A wise friend keeps telling me that the best way to validate a data vault model is to recreate the source as a test. Recently I had the opportunity to test out how to do this in Snowflake as the entire data pipeline is written with snowflake stored procedures and orchestrated with tasks (this was for a Proof of Concept and I would always advocate for an automation tool to build out any data vault). In Snowflake, comparing two files, even large ones, is really simple. Here’s how I went about it.
The source file was staged in an internal stage. Stored procedures and tasks were then used to migrate it through to the raw vault data structures. Once the data populated those structures, views were created that mimicked the original source file’s structure and content.
From here, I used a specific file format that created the file in a tsv with .txt extension and then used the COPY INTO to dump the data as a file into an internal stage.
create or replace file format member_roster_extract type = csv field_delimiter = '|' field_optionally_enclosed_by = None file_extension = 'txt' EMPTY_FIELD_AS_NULL = FALSE null_if= ('') compression = 'gzip';
COPY INTO @int_file_delivery FROM ( SELECT FIRST_NAME, LAST_NAME, ADDRESS_1, ADDRESS_2, CITY, STATE, ZIP, BIRTHDAY FROM MEMBER_ROSTER) FILE_FORMAT = (FORMAT_NAME =’member_roster_extract’) header=true single = true
Then I wrote a query that joined the views from both stages (where the source file resided and where the output file resided) to compare the contents of both. Any lines that do not match will show up in this query.
The $1, $2, $3 are the fields from the file that you want to use in the concatenation for the compare; this allows you to pick the order of the fields and which ones you want to use. I chose to do the concat so I could easily see all the fields in the rows that didn’t match to help with troubleshooting.

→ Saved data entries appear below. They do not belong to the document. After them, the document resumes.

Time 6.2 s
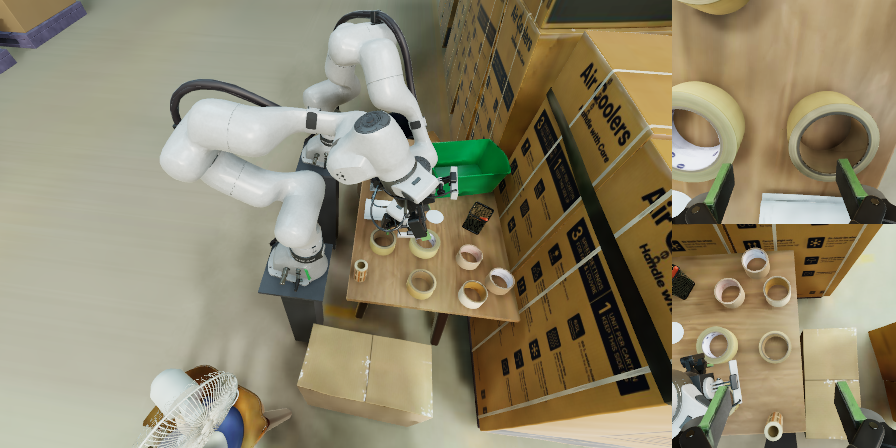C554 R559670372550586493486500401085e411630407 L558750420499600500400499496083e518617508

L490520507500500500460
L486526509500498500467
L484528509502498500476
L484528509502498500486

with import_file as ( select $1::VARCHAR || ‘|’ || $2::VARCHAR || ‘|’ || $3::VARCHAR || ‘|’ || $4::VARCHAR || ‘|’ || $5::VARCHAR || ‘|’ || $6::VARCHAR || ‘|’ || $7::VARCHAR as concat_row from @int_file_import/member_roster_202212.txt.gz (file_format =>’member_roster_tsv') ), export_file as ( select $1::VARCHAR || ‘|’ || $2::VARCHAR || ‘|’ || $3::VARCHAR || ‘|’ || $4::VARCHAR || ‘|’ || $5::VARCHAR || ‘|’ || $6::VARCHAR || ‘|’ || $7::VARCHAR as concat_row from @int_file_export/member_roster_202212.txt.gz (file_format =>’member_roster_tsv') ) select e.concat_row, o.concat_row from extract_file e FULL JOIN original_file o on o.concat_row = e.concat_row where e.concat_row is null or o.concat_row is null;
What I love about this is that you might not care about the order of the columns or the order of the data in the file (sort order) or maybe you have one field you aren’t actually bringing through because it’s not relevant BUT you can actually still generate the file in whatever column or sort order you want and STILL be able to compare quickly.